Like many undergraduate students, Jessica Fernandez had no idea about the variety of career paths available for someone with a PhD in biology. She expected to go into nursing, but changed her mind when she took a microbiology class.
“The professor was so engaging and excited about microbiology that I scheduled a meeting with them to discuss potential career options in microbiology,” says Fernandez, who continued taking biology classes when she transferred to California State University in Los Angeles. While there, she joined a research team that collaborated with the Jet Propulsion Lab characterizing microbes isolated from space crafts and clean rooms.

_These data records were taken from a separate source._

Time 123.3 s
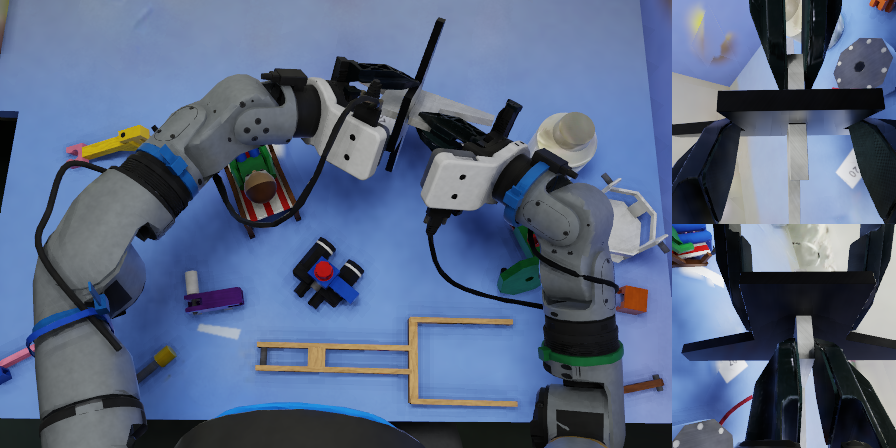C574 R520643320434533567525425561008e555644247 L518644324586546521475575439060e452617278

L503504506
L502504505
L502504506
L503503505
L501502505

Fernandez joined the PhD program in biochemistry and cellular and molecular biology at UT in fall 2014. Her decision to come to UT was in large part due to the wide variety of research projects to choose from within the department. She was admitted as a scholar in the NIH-funded Program for Excellence and Equity in Research (PEER). After rotating in several labs, Fernandez joined the Burch-Smith lab where she studies the role of cell-to-cell communication in plants through pore-like structures called plasmodesmata.

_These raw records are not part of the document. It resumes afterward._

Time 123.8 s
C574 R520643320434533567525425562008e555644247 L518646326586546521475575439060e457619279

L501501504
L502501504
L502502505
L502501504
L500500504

“These structures have diverse roles, including being involved in pathogen responses,” Fernandez says. “My project focuses specifically on the roles of secondary metabolites produced by plants in regulating intercellular trafficking through the plasmodesmata.”
In 2019, she was awarded an F31 Ruth L. Kirschstein Individual National Research Service Award from the National Institutes of Health to support her research.

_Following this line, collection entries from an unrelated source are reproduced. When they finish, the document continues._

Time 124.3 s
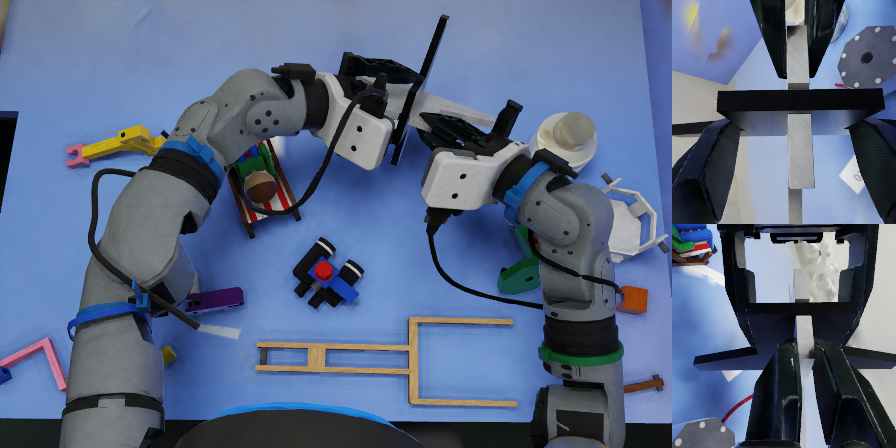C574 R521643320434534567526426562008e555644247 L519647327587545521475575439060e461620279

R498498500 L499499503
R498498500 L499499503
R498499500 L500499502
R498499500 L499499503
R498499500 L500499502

“Writing my own grant was a real eye opener on organizing what I need to complete experimentally,” Fernandez says. “It truly allowed me to focus and keep my eye on the prize. Since submitting the very first proposal, which was rejected, I was able to think of the project clearer. The resubmission was definitely an easier process and the proposal was much stronger.”
In 2020, she won the Dr. Ray Holton Plant Sciences Award and Dissertation Improvement Award for her research. She currently has 10 publications. Research, however, is not always an easy or linear path. There are often obstacles that must be worked through.
“One of my most memorable moments was trying to get a northern blot to work for a paper we were re-submitting,” Fernandez says. “The protocol was about 13 hours long and I couldn’t get the image. Turns out, a buffer was bad. Finally, at around 11 p.m. on the night before the paper was due, I got the image. I called my advisor and we both screamed with joy! The next morning we got the figure and submitted the paper.”
Fernandez appreciates the collaborative and supportive environment in BCMB and looks for the same in any post-doctoral program she enters. She also has support at home that helps as she balances work and personal time, which is difficult at any career stage.
“I always feel like I never give either research or my family the time they deserve. I don’t have any given times that I try to meet, but if the week is light for work, I’ll try and spend more time at home,” Fernandez says. “I have a very supportive husband though, so I never have to really worry about dinner or taking charge of night routines for our child if I’m running late.”
In the small amount of spare time outside of lab and family, Fernandez likes to garden.
“The past two summers we’ve grown all kinds of vegetables,” she says. “It’s very meditative to go out and look at the fruits of my labors.”